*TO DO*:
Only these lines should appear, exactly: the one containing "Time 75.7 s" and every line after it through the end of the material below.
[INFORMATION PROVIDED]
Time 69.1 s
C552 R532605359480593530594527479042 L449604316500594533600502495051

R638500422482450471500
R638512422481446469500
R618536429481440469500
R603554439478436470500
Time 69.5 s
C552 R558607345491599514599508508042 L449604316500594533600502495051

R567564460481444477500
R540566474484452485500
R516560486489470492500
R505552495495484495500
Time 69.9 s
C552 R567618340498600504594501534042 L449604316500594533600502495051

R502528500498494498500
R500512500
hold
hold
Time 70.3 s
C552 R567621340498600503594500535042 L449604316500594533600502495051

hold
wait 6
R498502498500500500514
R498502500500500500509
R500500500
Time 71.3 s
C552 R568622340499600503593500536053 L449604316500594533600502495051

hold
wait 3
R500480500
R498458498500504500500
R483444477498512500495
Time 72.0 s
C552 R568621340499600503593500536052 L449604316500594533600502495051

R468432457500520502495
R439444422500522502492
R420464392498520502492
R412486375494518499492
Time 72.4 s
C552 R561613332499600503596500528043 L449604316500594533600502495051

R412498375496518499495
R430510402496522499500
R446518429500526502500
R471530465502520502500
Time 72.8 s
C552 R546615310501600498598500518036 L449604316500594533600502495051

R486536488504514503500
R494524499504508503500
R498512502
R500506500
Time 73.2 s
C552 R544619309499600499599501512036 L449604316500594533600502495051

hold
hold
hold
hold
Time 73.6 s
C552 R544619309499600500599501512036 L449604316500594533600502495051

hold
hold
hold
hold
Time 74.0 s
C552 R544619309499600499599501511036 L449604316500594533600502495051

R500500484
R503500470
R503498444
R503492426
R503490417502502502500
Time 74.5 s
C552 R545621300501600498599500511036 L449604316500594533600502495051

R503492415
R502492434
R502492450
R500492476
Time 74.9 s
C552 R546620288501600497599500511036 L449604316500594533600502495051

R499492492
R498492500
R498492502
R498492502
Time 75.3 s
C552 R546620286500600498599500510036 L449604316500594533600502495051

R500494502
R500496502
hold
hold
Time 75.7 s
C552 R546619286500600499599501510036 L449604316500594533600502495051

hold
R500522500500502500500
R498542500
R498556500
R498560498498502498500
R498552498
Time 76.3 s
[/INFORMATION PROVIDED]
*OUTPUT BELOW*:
Time 75.7 s
C552 R546619286500600499599501510036 L449604316500594533600502495051

hold
R500522500500502500500
R498542500
R498556500
R498560498498502498500
R498552498
Time 76.3 s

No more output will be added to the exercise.